任朋把知道的情况吐了个干净,然而,出去那些被他蛊惑收买的下线以外,并没有上线的消息。
汪值有些气恼。
真贼!
他穿上衣裳准备离开,却被任朋叫住。
“您说的那件事……”
他满眼希冀。
过河拆桥的汪值冷笑一声:“唬你的!”
蠢货!
任朋此时才发觉了自己的冲动,冷静下来。
“汪值,你知道我的岳父是谁吗?”
汪值不屑一笑。
“我岳父可是刘阁老的学生!”
“刘棉花?”
汪值觉得刘珝应该教不出来这种玩意儿。
任朋开始抖了起来:“你知道就好!你若是杀了我……”
“任朋。
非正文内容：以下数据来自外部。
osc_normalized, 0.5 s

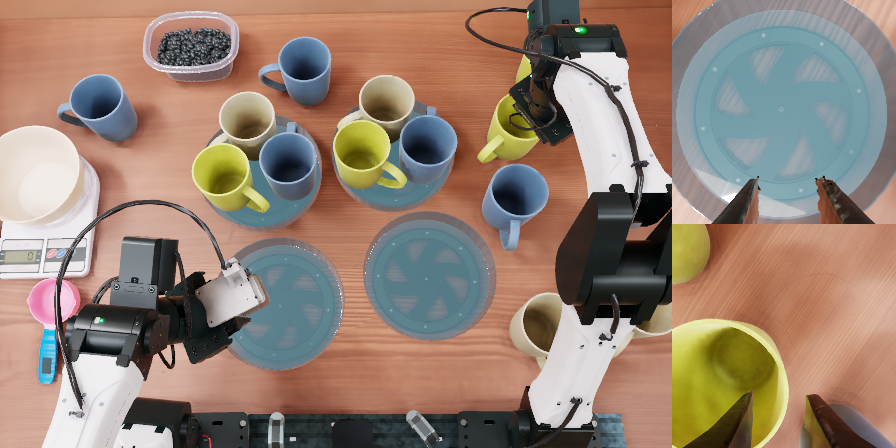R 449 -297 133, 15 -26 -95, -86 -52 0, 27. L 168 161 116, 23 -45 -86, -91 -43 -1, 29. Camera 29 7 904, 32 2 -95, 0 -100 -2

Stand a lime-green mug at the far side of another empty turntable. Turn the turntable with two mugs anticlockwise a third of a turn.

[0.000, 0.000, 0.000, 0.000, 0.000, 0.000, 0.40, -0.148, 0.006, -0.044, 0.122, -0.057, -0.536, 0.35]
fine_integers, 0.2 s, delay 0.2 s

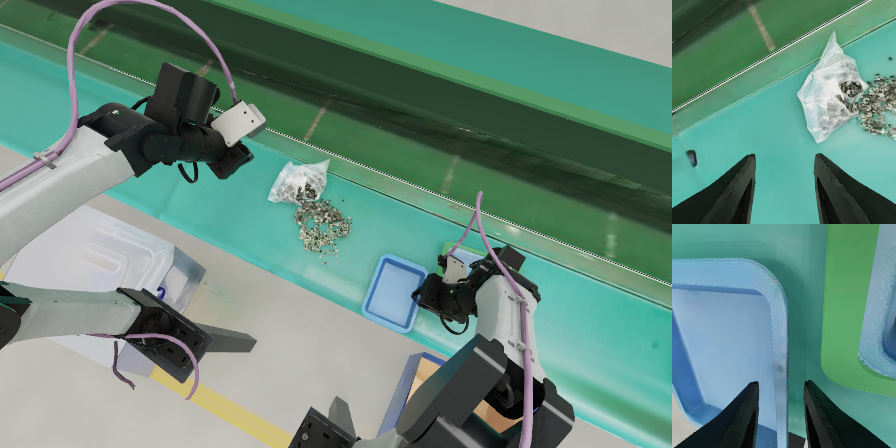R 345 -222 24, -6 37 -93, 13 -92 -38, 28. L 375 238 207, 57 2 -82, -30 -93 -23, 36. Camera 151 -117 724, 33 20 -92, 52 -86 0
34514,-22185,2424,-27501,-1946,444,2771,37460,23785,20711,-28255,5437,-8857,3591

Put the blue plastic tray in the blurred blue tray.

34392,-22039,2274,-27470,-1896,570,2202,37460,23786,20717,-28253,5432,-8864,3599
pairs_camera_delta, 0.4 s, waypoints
”汪值打断了他的疯言疯语,“你今年四十了吧?怎么只有岁数在长?你岳父把闺女嫁给你,是图你有官职,现在的你,他图什么?”
“若是没了我,他女儿可就……”
“蠢得挂相!”张桃灼都有些无言,“你都这样了,你夫人要你干嘛?睡寒窑吃野菜?她是傻子吗?”
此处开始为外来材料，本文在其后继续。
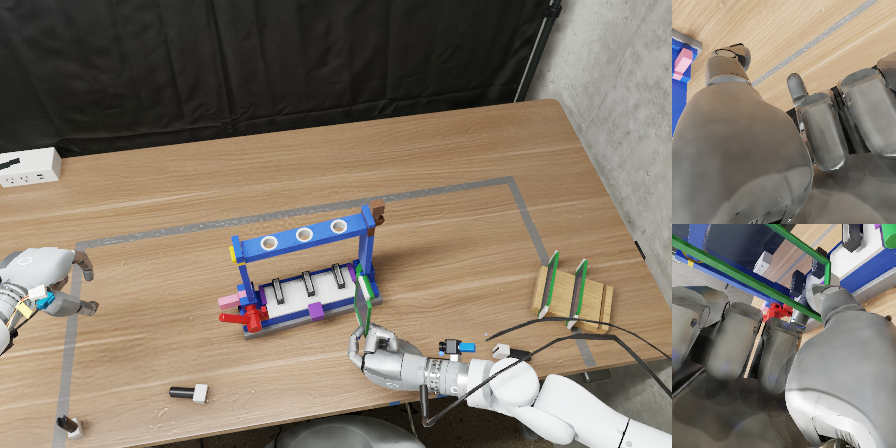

她说完转头问隔壁的任夫人:“你愿不愿意和他和离回娘家?”
一直没有说话的任夫人抬起头,试探地看向汪值:“可以吗……”
汪值本不愿意牵扯太多:“可以。”
“我愿意和离!”
任朋没想到他的妻子会真的离开他,立时吼了起来:“贱人你敢!”
“你才是贱人!”任夫人忍了他许多年,此刻已经不想再忍,“卖国求荣!呸!”
“我还不是为了娶你,我是为了你啊!”
任夫人冷笑:“为了我还是为了我家的权势?说得好像这么多年你纳的妾是被我睡的似的!”
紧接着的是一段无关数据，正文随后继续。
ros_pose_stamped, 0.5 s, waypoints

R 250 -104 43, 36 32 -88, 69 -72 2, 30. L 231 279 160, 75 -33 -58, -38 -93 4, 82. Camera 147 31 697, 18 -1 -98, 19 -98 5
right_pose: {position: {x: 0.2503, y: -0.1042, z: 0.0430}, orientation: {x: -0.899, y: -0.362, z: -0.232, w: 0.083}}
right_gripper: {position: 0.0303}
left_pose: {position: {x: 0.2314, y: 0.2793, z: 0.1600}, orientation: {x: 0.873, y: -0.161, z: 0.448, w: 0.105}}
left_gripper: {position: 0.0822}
她讥讽道:“对了,你应该是为了田氏肚子里那个孩子的亲生父亲,他睡了你的妾室,还给你弄出个孩子,你做这些是为了他啊……”
张桃灼忍不住小声鼓掌。
太牛了,每一刀都插到了最痛的地方!
汪值看她一脸兴奋,扯着她离开。
“就这么爱看热闹?”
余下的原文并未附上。